Concerns on Whole-Box Visualization:
While whole-box confidence distributions may provide a valuable global perspective, they do not align with the core functionality of FDR, which is designed to independently refine each edge. Such visualizations may overlook the fine-grained adjustments and edge-specific optimizations that are central to our approach.

Regarding Figure 3:

Thank you for pointing out your concerns. We agree that additional clarification can improve comprehension. We will revise the caption to include more details about the elements and interactions depicted in the figure.

The updated caption is as follows:

Figure 3: Overview of the GO-LSD process. Localization knowledge from the final layer (teacher) is distilled into shallower layers (students) through DDF loss with decoupled weighting strategies. Orange and green curves represent the probability distributions of unmatched and matched predictions, respectively, with decoupled weights $\alpha_k$ and $\beta_k$ controlling their contributions. Arrows indicate the flow of self-distillation, showing how refined distributions at the final layer guide shallower layers’ optimization.

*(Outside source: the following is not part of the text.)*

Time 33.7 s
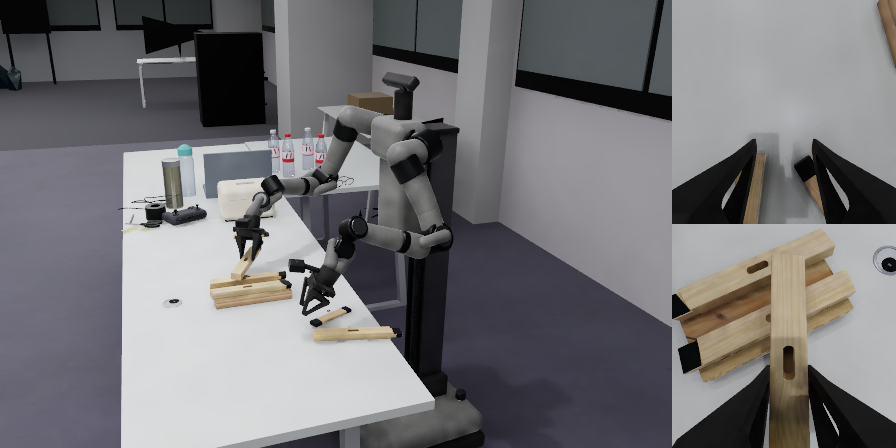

These updates will be reflected in the revised manuscript after reformatting. Thank you for your valuable suggestion, which helps to improve the clarity and accessibility of our work.

2024-11-25

Thanks to the authors for the rebuttal and responding to the comments. I am still not comfortable with Figure 4. Indeed, bbox edges are not independent and they are influenced by each other during the refinement process. So, separately visualising them misrepresents the interdependencies and shows an incomplete picture of the bbox. Moreover, subplots for each edge lack coherence in showing how the whole bbox improves during refinement. Maybe using confidence distributions for the whole bbox is a better choice. Further, Figure 3 is difficult to understand. Additional details in the caption can improve comprehension.

评论- review the rebuttal

2024-11-25

Dear Reviewer oAYL,

Could you kindly review the rebuttal thoroughly and let us know whether the authors have adequately addressed the issues raised or if you have any further questions.

Best,

AC of Submission1611

评论- Looking forward to hearing from you

2024-12-02

Dear Reviewer oAYL,

We sincerely appreciate your time and effort in reviewing our manuscript and providing valuable feedback. Below is a summary of how we have addressed your concerns:

Fixed Coordinates and Localization Uncertainty
- We clarified that our approach complements, rather than undermines, fixed-coordinate methods. We acknowledge the success of methods like Faster R-CNN and RetinaNet and emphasize that our work seeks to enhance localization uncertainty modeling, building on existing advancements.
Refining Smaller Residuals
- We provided a clearer explanation of "refining smaller residuals," highlighting that as early layers make more accurate bounding box predictions, subsequent layers focus on fine-tuning smaller residuals rather than correcting large errors.
Softmax vs. Other Normalization Methods (e.g., Entmax)
- We explained our choice of Softmax over alternatives like Entmax, citing its consistency with KL divergence and the need to preserve small probabilities. We also discussed the computational efficiency of Softmax, particularly in real-time detection tasks, where it outperforms Entmax.
Figure 4 and Edge-Specific Refinement
- We clarified that Figure 4 visualizes the independent adjustment of each bounding box edge. This approach helps capture edge-specific uncertainties and ensures targeted refinements. We also explained that visualizing whole-box confidence distributions may not align with the core functionality of our method, which focuses on edge-specific adjustments.
Figure 3 and Caption Update
- We agreed that Figure 3 needed further clarification and revised its caption to include more details about the GO-LSD process. The updated caption now provides a clearer explanation of the interactions between matched and unmatched predictions, as well as the flow of self-distillation.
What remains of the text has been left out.